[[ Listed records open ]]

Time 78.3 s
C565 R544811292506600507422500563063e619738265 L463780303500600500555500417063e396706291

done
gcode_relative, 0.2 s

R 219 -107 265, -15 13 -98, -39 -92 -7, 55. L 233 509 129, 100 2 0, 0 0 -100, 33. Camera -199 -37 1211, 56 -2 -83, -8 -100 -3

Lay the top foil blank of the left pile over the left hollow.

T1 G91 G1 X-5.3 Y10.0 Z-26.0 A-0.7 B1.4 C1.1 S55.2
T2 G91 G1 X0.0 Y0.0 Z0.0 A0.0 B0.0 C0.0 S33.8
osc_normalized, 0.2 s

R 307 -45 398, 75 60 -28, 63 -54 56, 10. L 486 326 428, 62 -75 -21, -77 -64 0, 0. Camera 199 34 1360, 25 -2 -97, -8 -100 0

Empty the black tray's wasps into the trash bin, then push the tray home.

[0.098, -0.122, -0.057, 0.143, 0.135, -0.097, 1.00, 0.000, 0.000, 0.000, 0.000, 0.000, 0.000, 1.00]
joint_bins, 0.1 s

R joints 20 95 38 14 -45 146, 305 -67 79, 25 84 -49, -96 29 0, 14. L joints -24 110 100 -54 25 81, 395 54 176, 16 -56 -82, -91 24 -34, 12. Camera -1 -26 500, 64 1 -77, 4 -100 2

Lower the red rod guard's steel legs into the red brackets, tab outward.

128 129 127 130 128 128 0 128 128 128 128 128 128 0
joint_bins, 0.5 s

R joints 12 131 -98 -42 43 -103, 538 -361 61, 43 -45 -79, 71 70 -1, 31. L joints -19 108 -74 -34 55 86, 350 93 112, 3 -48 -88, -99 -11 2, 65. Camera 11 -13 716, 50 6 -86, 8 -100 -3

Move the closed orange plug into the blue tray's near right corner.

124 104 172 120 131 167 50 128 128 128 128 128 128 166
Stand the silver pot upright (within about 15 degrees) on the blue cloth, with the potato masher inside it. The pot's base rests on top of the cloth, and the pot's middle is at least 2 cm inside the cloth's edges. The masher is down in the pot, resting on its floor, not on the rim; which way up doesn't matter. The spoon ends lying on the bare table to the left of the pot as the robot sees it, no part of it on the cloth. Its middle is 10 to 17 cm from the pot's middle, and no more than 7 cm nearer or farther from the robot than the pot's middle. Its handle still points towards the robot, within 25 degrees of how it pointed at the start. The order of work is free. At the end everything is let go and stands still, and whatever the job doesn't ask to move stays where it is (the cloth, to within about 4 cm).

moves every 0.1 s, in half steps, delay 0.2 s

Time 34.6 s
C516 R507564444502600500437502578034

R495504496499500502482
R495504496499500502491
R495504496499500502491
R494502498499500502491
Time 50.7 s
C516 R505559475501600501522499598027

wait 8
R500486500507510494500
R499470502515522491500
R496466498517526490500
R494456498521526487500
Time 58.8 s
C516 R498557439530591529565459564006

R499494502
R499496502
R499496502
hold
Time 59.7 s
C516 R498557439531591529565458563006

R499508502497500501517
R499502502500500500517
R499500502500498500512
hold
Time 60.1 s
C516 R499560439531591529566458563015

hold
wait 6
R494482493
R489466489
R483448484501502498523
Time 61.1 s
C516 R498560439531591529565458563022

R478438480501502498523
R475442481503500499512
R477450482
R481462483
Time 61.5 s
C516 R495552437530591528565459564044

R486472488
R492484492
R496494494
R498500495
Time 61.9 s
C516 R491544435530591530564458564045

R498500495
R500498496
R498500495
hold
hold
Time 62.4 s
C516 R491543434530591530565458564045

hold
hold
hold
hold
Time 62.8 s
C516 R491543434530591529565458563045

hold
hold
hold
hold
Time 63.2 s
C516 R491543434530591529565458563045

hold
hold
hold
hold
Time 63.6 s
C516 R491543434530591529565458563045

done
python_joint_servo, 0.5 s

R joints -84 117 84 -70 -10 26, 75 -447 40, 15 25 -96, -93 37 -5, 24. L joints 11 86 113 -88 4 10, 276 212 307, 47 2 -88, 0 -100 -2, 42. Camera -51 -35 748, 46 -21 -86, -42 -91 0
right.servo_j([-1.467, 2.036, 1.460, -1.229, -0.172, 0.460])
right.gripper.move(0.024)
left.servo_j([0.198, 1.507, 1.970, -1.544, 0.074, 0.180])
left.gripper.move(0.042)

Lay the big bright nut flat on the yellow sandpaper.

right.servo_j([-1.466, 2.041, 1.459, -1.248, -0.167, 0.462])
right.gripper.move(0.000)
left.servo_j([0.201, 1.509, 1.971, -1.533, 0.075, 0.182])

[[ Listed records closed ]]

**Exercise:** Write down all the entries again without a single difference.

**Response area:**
Time 78.3 s
C565 R544811292506600507422500563063e619738265 L463780303500600500555500417063e396706291

done
gcode_relative, 0.2 s

R 219 -107 265, -15 13 -98, -39 -92 -7, 55. L 233 509 129, 100 2 0, 0 0 -100, 33. Camera -199 -37 1211, 56 -2 -83, -8 -100 -3

Lay the top foil blank of the left pile over the left hollow.

T1 G91 G1 X-5.3 Y10.0 Z-26.0 A-0.7 B1.4 C1.1 S55.2
T2 G91 G1 X0.0 Y0.0 Z0.0 A0.0 B0.0 C0.0 S33.8
osc_normalized, 0.2 s

R 307 -45 398, 75 60 -28, 63 -54 56, 10. L 486 326 428, 62 -75 -21, -77 -64 0, 0. Camera 199 34 1360, 25 -2 -97, -8 -100 0

Empty the black tray's wasps into the trash bin, then push the tray home.

[0.098, -0.122, -0.057, 0.143, 0.135, -0.097, 1.00, 0.000, 0.000, 0.000, 0.000, 0.000, 0.000, 1.00]
joint_bins, 0.1 s

R joints 20 95 38 14 -45 146, 305 -67 79, 25 84 -49, -96 29 0, 14. L joints -24 110 100 -54 25 81, 395 54 176, 16 -56 -82, -91 24 -34, 12. Camera -1 -26 500, 64 1 -77, 4 -100 2

Lower the red rod guard's steel legs into the red brackets, tab outward.

128 129 127 130 128 128 0 128 128 128 128 128 128 0
joint_bins, 0.5 s

R joints 12 131 -98 -42 43 -103, 538 -361 61, 43 -45 -79, 71 70 -1, 31. L joints -19 108 -74 -34 55 86, 350 93 112, 3 -48 -88, -99 -11 2, 65. Camera 11 -13 716, 50 6 -86, 8 -100 -3

Move the closed orange plug into the blue tray's near right corner.

124 104 172 120 131 167 50 128 128 128 128 128 128 166
Stand the silver pot upright (within about 15 degrees) on the blue cloth, with the potato masher inside it. The pot's base rests on top of the cloth, and the pot's middle is at least 2 cm inside the cloth's edges. The masher is down in the pot, resting on its floor, not on the rim; which way up doesn't matter. The spoon ends lying on the bare table to the left of the pot as the robot sees it, no part of it on the cloth. Its middle is 10 to 17 cm from the pot's middle, and no more than 7 cm nearer or farther from the robot than the pot's middle. Its handle still points towards the robot, within 25 degrees of how it pointed at the start. The order of work is free. At the end everything is let go and stands still, and whatever the job doesn't ask to move stays where it is (the cloth, to within about 4 cm).

moves every 0.1 s, in half steps, delay 0.2 s

Time 34.6 s
C516 R507564444502600500437502578034

R495504496499500502482
R495504496499500502491
R495504496499500502491
R494502498499500502491
Time 50.7 s
C516 R505559475501600501522499598027

wait 8
R500486500507510494500
R499470502515522491500
R496466498517526490500
R494456498521526487500
Time 58.8 s
C516 R498557439530591529565459564006

R499494502
R499496502
R499496502
hold
Time 59.7 s
C516 R498557439531591529565458563006

R499508502497500501517
R499502502500500500517
R499500502500498500512
hold
Time 60.1 s
C516 R499560439531591529566458563015

hold
wait 6
R494482493
R489466489
R483448484501502498523
Time 61.1 s
C516 R498560439531591529565458563022

R478438480501502498523
R475442481503500499512
R477450482
R481462483
Time 61.5 s
C516 R495552437530591528565459564044

R486472488
R492484492
R496494494
R498500495
Time 61.9 s
C516 R491544435530591530564458564045

R498500495
R500498496
R498500495
hold
hold
Time 62.4 s
C516 R491543434530591530565458564045

hold
hold
hold
hold
Time 62.8 s
C516 R491543434530591529565458563045

hold
hold
hold
hold
Time 63.2 s
C516 R491543434530591529565458563045

hold
hold
hold
hold
Time 63.6 s
C516 R491543434530591529565458563045

done
python_joint_servo, 0.5 s

R joints -84 117 84 -70 -10 26, 75 -447 40, 15 25 -96, -93 37 -5, 24. L joints 11 86 113 -88 4 10, 276 212 307, 47 2 -88, 0 -100 -2, 42. Camera -51 -35 748, 46 -21 -86, -42 -91 0
right.servo_j([-1.467, 2.036, 1.460, -1.229, -0.172, 0.460])
right.gripper.move(0.024)
left.servo_j([0.198, 1.507, 1.970, -1.544, 0.074, 0.180])
left.gripper.move(0.042)

Lay the big bright nut flat on the yellow sandpaper.

right.servo_j([-1.466, 2.041, 1.459, -1.248, -0.167, 0.462])
right.gripper.move(0.000)
left.servo_j([0.201, 1.509, 1.971, -1.533, 0.075, 0.182])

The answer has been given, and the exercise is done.